A change in strategy
In many cases, high-risk wells were drilled for reasons other than an expectation of a huge discovery, such as the aforementioned commitments made in bid rounds or acreage acquisitions. There also was an increased appetite for frontier drilling after the 2009 downturn.

“The larger companies all tend to move together, and they decided that frontier was the thing,” Myers said. “So they all increased their level of frontier drilling.”

Given the current downturn, companies are expected to return to a more conservative approach. Richmond Energy partners expects a 40% drop in exploration drilling in 2015 and a change in focus toward nearfield, faster-to-develop discoveries.

“Exploration is still relevant if you can make low-cost-to-develop discoveries that are economic at $50/bbl oil,” Myers said. “Conventional exploration still has a place in oil company strategy. But there has to be more focus than there has been, and inevitably that means fewer wells.”

The summary noted that at a benchmark price of $70/bbl, a large number of discoveries made between 2008 and 2014 become unviable at current capex and opex levels. “The assessment shows that standalone oil fi elds of [100 MMbbl] in shallow water may only just be economic at current prices and costs, and standalone deepwater discoveries need to be [greater than 250 MMbbl] in size,” it stated.

The future of frontier exploration
With a more sober approach, it’s likely that this dismal trend can be reversed. The Exxon Mobil discovery is a good case in point. The discovery well, based about 193 km (120 miles) offshore Guyana, encountered more than 90 m (295 ft) of high-quality oil-bearing sandstones. The Stabroek Block upon which the well was drilled covers an area of 26,800 sq km (10,348 sq miles). Currently Exxon Mobil and its partners, Hess Guyana Exploration Ltd. and CNOOC Nexen Petrolum Guyana, are analyzing the data to determine the full resource potential.
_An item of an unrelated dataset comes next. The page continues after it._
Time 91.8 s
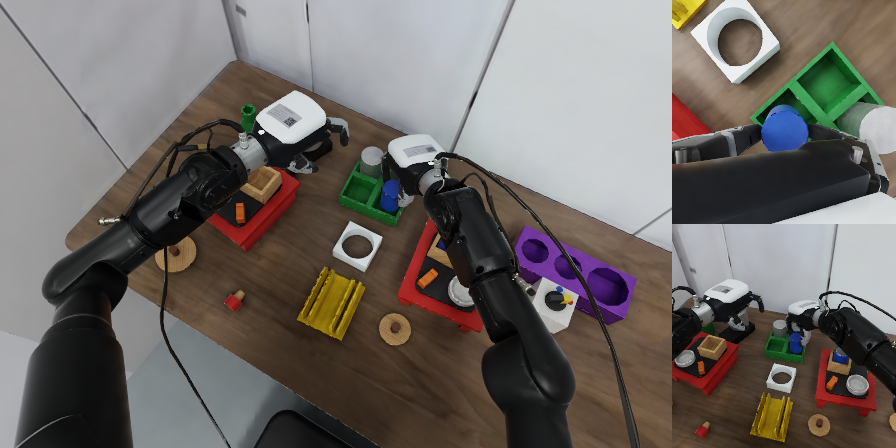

“This could lead to excitement in Suriname and Guyana,” Myers said. “Liza will be sure to stimulate activity as long as the border dispute doesn’t hinder things too much. Nothing is ever simple politically, unfortunately.”

Other areas that hold potential are the Mexican GoM and Atlantic Canada, he added. But with continued depressed oil prices, a quick bounceback in exploration is unlikely.

“It would require a material success somewhere in a new play opening up to see a big step-up in exploration,” he said. “But reduced activity might not be a bad thing. The industry was drilling a lot of very expensive dry holes, which was not helping the overall situation.

“We’ve got to get these high-risk exploration wells in plays that don’t seem to be working out of the system, and then the industry can move on again.”